New energy efficiency standards

New energy efficiency standards

Do you know where 40% of the UK’s total energy consumption goes? Heating and powering buildings. This is going to end because by 2025 all new buildings must meet the new energy efficiency standards.

New homes and businesses will be highly energy efficient. The aim is to protect the environment with low carbon heating and be zero carbon. The challenge is huge because by 2025 houses will have to reduce 75-80% of current carbon emissions.

These are 4 crucial years for the country and the target for 2021 is to produce 31% lower carbon. Will we achieve this?

What changes will new buildings have to make?

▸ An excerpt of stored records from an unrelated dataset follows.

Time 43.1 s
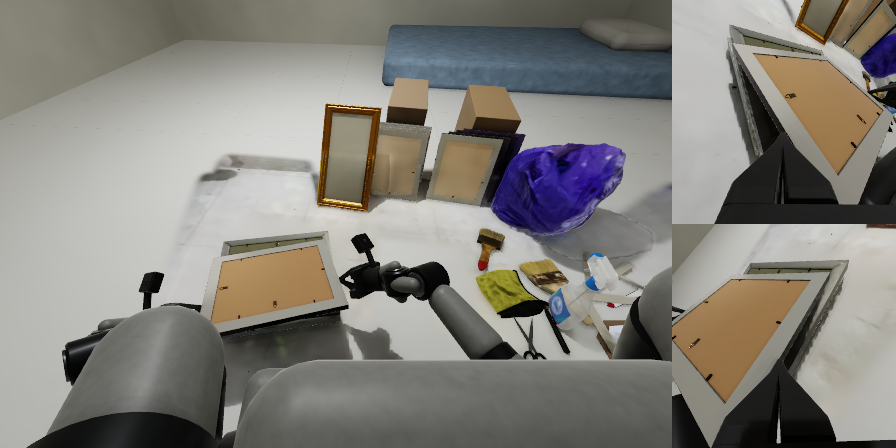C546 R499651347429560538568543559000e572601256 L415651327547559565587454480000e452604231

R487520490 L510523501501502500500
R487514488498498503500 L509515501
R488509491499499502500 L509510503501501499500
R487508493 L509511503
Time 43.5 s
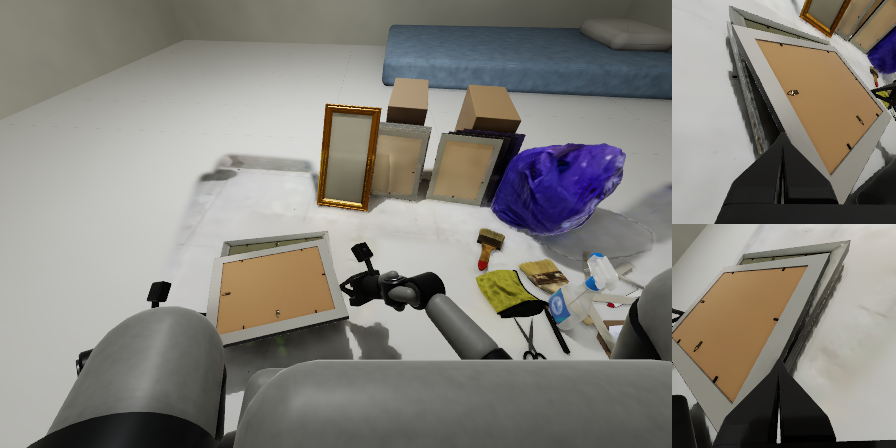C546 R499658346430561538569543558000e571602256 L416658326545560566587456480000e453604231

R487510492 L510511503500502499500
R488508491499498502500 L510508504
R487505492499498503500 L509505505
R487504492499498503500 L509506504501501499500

  • Ventilation: additional ventilation and indoor air quality monitoring (buildings such as offices and gyms) reduce the risk of any potential infections spreading indoors.
  • Avoid overheating in residential buildings

New energy efficiency standards have only advantages

On one hand, it helps to combat climate change. On the other, it reduces energy bills for households and prolongs the life of buildings. The goal is to achieve net-zero emissions by 2050. With our efforts, new generations will have a cleaner and more sustainable future.

This measure does not only affect new buildings. Existing houses will also have to upgrade, repair or replace windows and building services such as heat pumps, cooling systems, or fixed lighting. Of course, they will also have to revise their roofs and walls.

Meeting the new energy efficiency standards means to prevent overheating in existing homes and costly bills for families. Poorly insulated homes lose 30% of their energy, about £300 a year.

The journey is long, but England progress is remarkable. We have reduced total emissions about one-fifth since 1990. Are you joining the green revolution?